I leave you with this charming attendant. I did not think that such a beauty could exist in Milan unknown to all but you."
"She is a townswoman, who knows how to keep a secret. Do you not?"
"I would rather die than tell anyone that this gentleman is the Marquis of F----."
"That's right; always keep your word, and take this trifle as a souvenir of me."
It was a pretty ring, which Zenobia received with much grace; it might be worth about fifty sequins.
When the marquis was gone, Zenobia undressed me and did my hair for the night, and as I got into bed I gave her twenty-four sequins, and told her she might go and comfort her husband.
"He won't be uneasy," said she, "he is a philosopher."
"He need be with such a pretty wife. Kiss me again, Zenobia, and then we must part."
She threw herself upon me, covering me with kisses, and calling me her happiness and her providence. Her fiery kisses produced their natural effect, and after I had given her a fresh proof of the power of her charms, she left me and I went to sleep.
It was two o'clock when I awoke ravenously hungry. I had an excellent dinner, and then I dressed to call on the charming Mdlle. Q----, whom I did not expect to find too hard on me, after what she had said. Everybody was playing cards with the exception of herself. She was standing by a window reading so attentively that she did not hear me come into the room, but when she saw me near her, she blushed, shut up the book, and put it in her pocket.
"I will not betray you," said I, "or tell anyone that I surprised you reading a prayer-book."
"No, don't; for my reputation would be gone if I were thought to be a devotee."
"Has there been any talk of the masqued ball or of the mysterious masquers?"
"People talk of nothing else, and condole with us for not having been to the ball, but no one can guess who the beggars were. It seems that an unknown carriage and four that sped like the wind took them as far as the first stage, and where they went next God alone knows! It is said that my hair was false, and I have longed to let it down and thus give them the lie. It is also said that you must know who the beggars were, as you loaded them with ducats."
"One must let people say and believe what they like and not betray ourselves."
"You are right; and after all we had a delightful evening. If you acquit yourself of all commissions in the same way, you must be a wonderful man."
"But it is only you who could give me such a commission."
"I to-day, and another to-morrow."
"I see you think I am inconstant, but believe me if I find favour in your eyes your face will ever dwell in my memory."
"I am certain you have told a thousand girls the same story, and after they have admitted you to their favour you have despised them."

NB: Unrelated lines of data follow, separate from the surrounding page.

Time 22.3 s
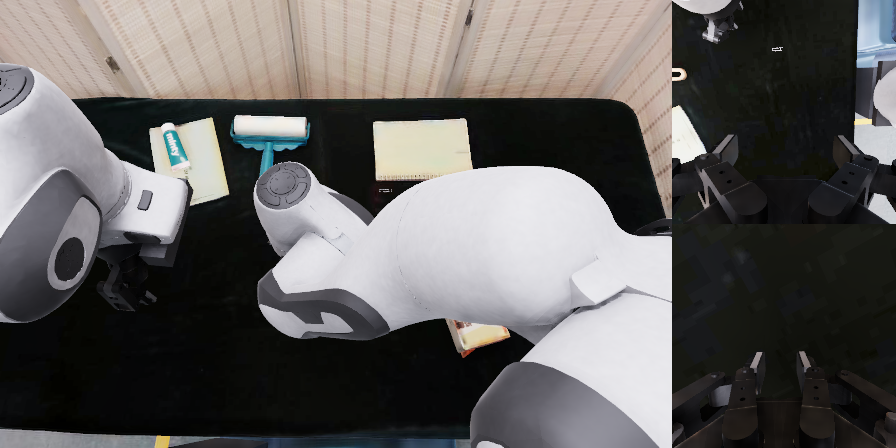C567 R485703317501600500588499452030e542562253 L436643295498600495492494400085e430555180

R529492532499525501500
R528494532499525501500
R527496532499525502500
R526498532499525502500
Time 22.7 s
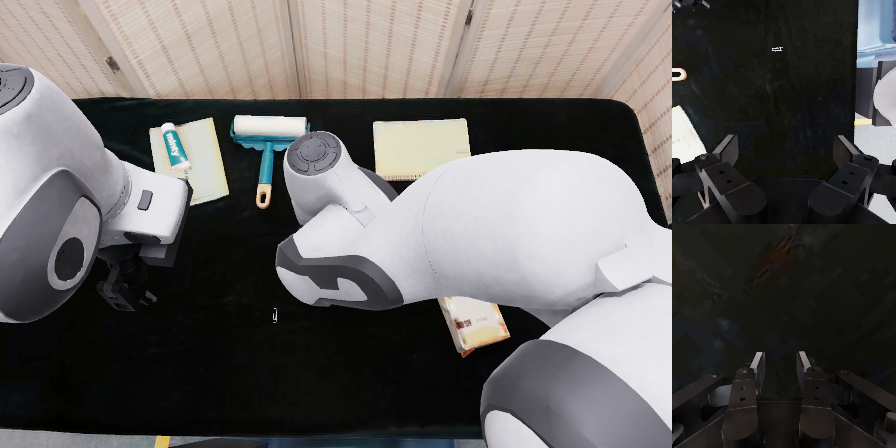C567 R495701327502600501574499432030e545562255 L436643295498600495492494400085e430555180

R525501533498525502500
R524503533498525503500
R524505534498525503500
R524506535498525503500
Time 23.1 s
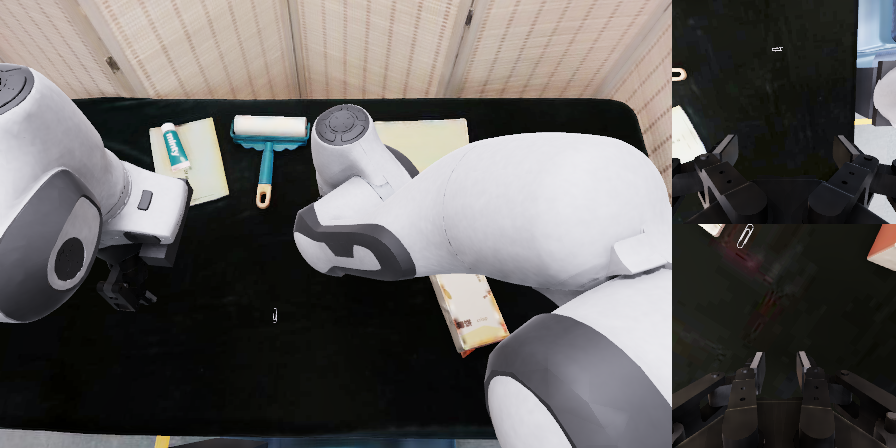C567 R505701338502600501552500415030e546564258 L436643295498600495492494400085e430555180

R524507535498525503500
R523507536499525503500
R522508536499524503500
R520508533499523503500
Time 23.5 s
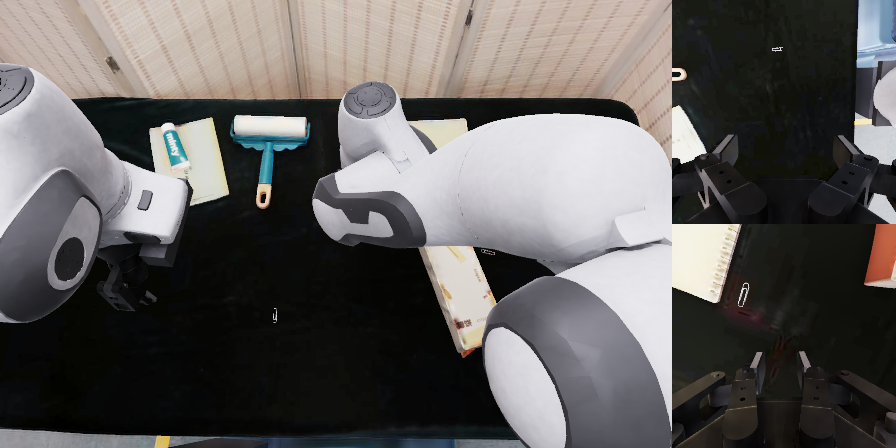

"Pray do not use the word 'despise,' or I shall suppose you think me a monster. Beauty seduces me. I aspire to its possession, and it is only when it is given me from other motives than love that I despise it. How should I despise one who loved me? I should first be compelled to despise myself. You are beautiful and I worship you, but you are mistaken if you think that I should be content for you to surrender yourself to me out of mere kindness."
"Ah! I see it is my heart you want."
"To make me wretched at the end of a fortnight."
"To love you till death, and to obey your slightest wishes."
"My slightest wishes?"
"Yes, for to me they would be inviolable laws."
"Would you settle in Milan?"
"Certainly, if you made that a condition of my happiness."
"What amuses me in all this is that you are deceiving me without knowing it, if indeed you really love me."
"Deceiving you without knowing it! That is something new. If I am not aware of it, I am innocent of deceit."
"I am willing to admit your innocency, but you are deceiving me none the less, for after you had ceased to love me no power of yours could bring love back again."
"That, of course, might happen, but I don't choose to entertain such unpleasant thoughts; I prefer to think of myself as loving you to all eternity.